C/C++ - Memory map file using mmap

孤者浪人 提交于 2021-02-08 06:49:59

问题


I'm new to memory mapping files and am a bit confused. Is it possible to map files larger than the total amount of memory because as I understood memory mapping uses demand paging and will hold only the currently relevant pages in memory. Is this right or will my application crash when using more space than the actual memory.

Thanks

EDIT OS: Ubuntu 14.04 LTS x86_64 App-Bitness: 64bit (I guess: pointers are 8 byte)

I'm trying to allocate memory from the mapped file in order to store the tree inside the mapped file.

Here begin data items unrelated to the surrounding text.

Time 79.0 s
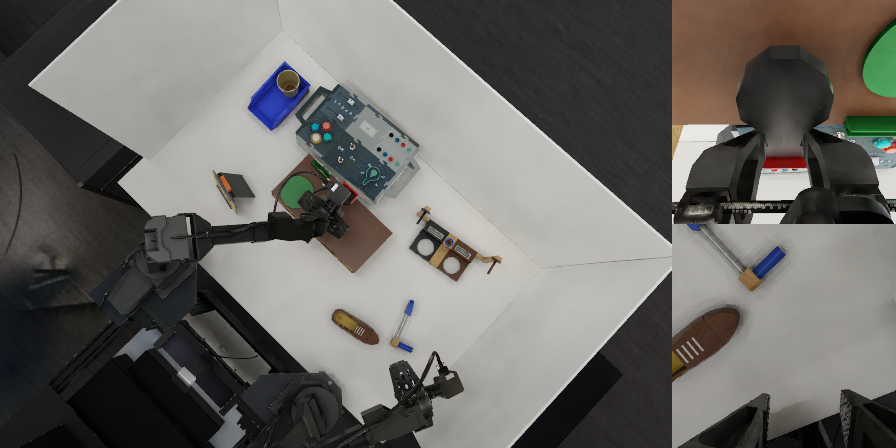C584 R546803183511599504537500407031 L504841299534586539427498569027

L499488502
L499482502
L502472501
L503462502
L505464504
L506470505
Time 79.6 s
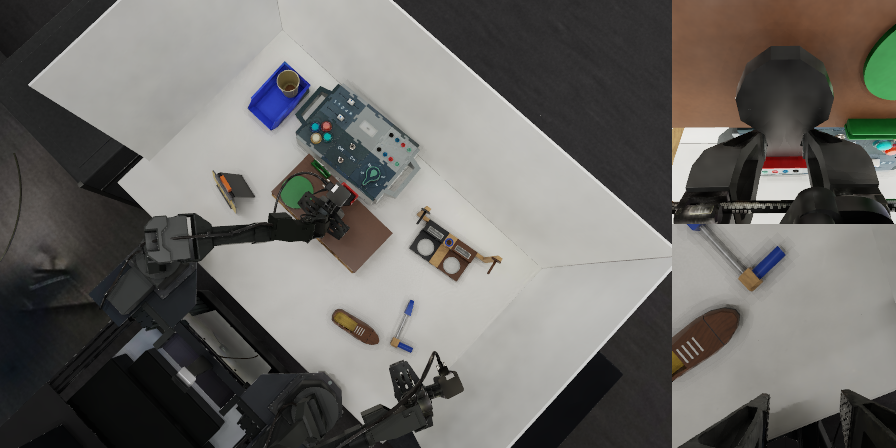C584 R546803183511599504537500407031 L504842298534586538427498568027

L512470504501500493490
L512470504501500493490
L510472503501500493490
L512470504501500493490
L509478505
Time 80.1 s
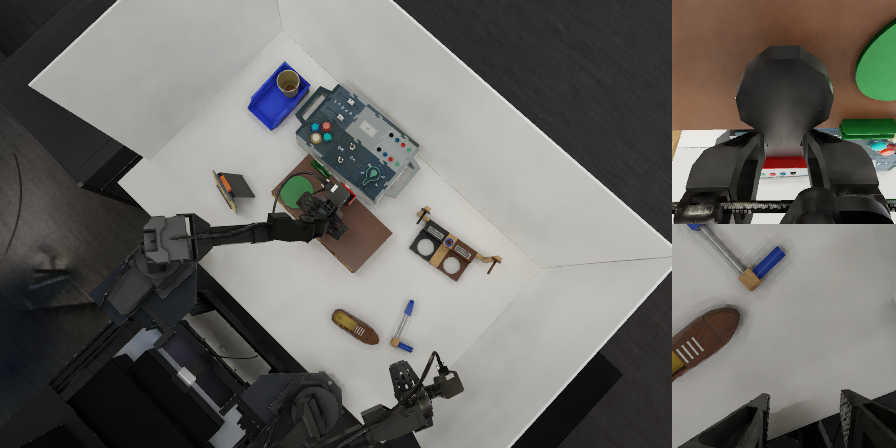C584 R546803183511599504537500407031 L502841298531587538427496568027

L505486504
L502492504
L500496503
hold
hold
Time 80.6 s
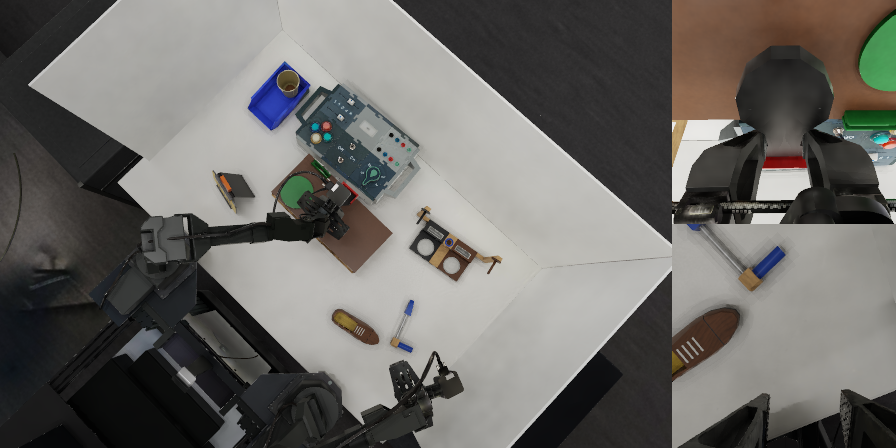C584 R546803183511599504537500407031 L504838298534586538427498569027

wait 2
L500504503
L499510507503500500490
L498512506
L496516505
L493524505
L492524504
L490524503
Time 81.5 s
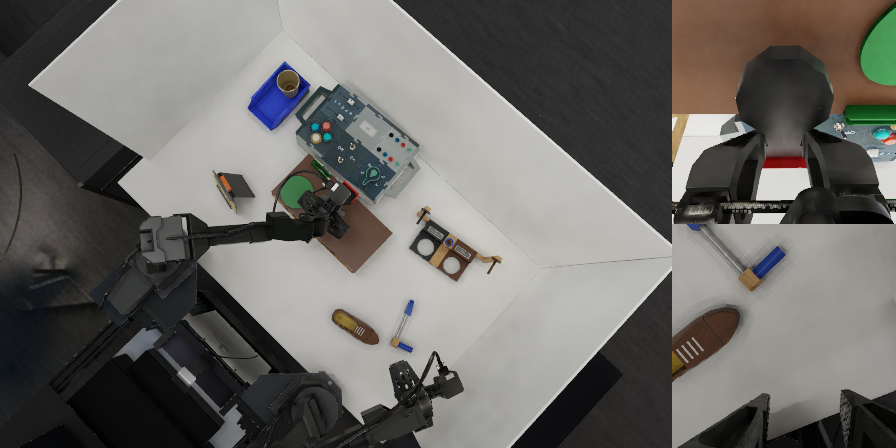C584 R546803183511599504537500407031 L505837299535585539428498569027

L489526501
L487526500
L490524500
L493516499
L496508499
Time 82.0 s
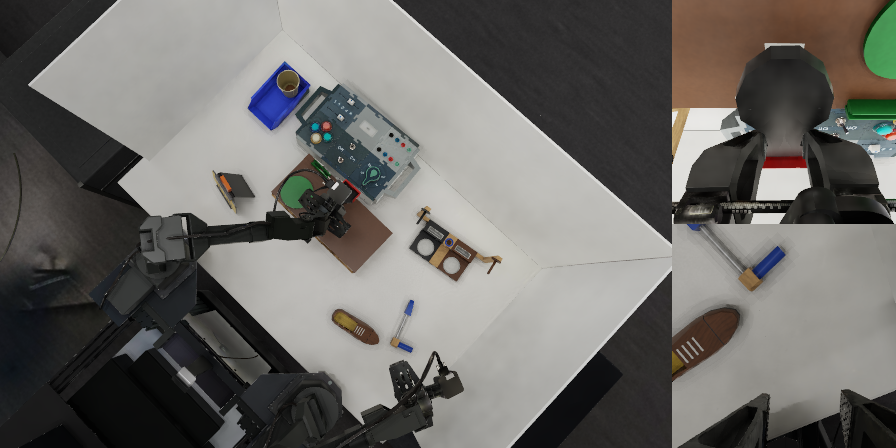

#define MEMORY_SIZE 300000000

unsigned char *mem_buffer;
void *start_ptr;

void *my_malloc(int size) {
    unsigned char *ptr = mem_buffer;
    mem_buffer += size;

    return ptr;
}

void *my_calloc(int size, int object_size) {
    unsigned char *ptr = mem_buffer;
    mem_buffer += (size * object_size);

    return ptr;
}

void init(const char *file_path) {
    int fd = open(file_path, O_RDWR, S_IREAD | S_IWRITE);

    if (fd < 0) {
        perror("Could not open file for memory mapping");
        exit(1);
    }

    start_ptr = mmap(NULL, MEMORY_SIZE, PROT_READ | PROT_WRITE, MAP_PRIVATE, fd, 0);
    mem_buffer = (unsigned char *) start_ptr;

    if (mem_buffer == MAP_FAILED) {
        perror("Could not memory map file");
        exit(1);
    }

    printf("Successfully mapped file.\n");
}

void unmap() {
    if (munmap(start_ptr, MEMORY_SIZE) < 0) {
        perror("Could not unmap file");
        exit(1);
    }

    printf("Successfully unmapped file.\n");
}

main method:

int main(int argc, char **argv) {

    init(argv[1]);

    unsigned char *arr = (unsigned char *) my_malloc(6);
    arr[0] = 'H';
    arr[1] = 'E';
    arr[2] = 'L';
    arr[3] = 'L';
    arr[4] = 'O';
    arr[5] = '\0';

    unsigned char *arr2 = (unsigned char *) my_malloc(5);
    arr2[0] = 'M';
    arr2[1] = 'I';
    arr2[2] = 'A';
    arr2[3] = 'U';
    arr2[4] = '\0';

    printf("Memory mapped string1: %s\n", arr);
    printf("Memory mapped string2: %s\n", arr2);

    struct my_btree_node *root = NULL;

    insert(&root, arr, 10);
    insert(&root, arr2, 20);

    print_tree(root, 0, false);

//  cin.ignore();

    unmap();

    return EXIT_SUCCESS;
}

回答1:


Here's an excerpt from The GNU C Library: Memory-mapped I/O

Since mmapped pages can be stored back to their file when physical memory is low, it is possible to mmap files orders of magnitude larger than both the physical memory and swap space. The only limit is address space. The theoretical limit is 4GB on a 32-bit machine - however, the actual limit will be smaller since some areas will be reserved for other purposes.




回答2:


It is possible (and very normal) to map files larger than the total amount of memory but your app must be able to address it. You have a limited address range if your system/app is 32-bit. Your system & app must be 64-bit to address bigger than several gigabyte sized files...

Note that: Even if your file is small, you may still not be able to map it. Maybe you consumed your address space by simply allocating memory for other purposes (stack space for threads, memory for application buffers/lists, etc.)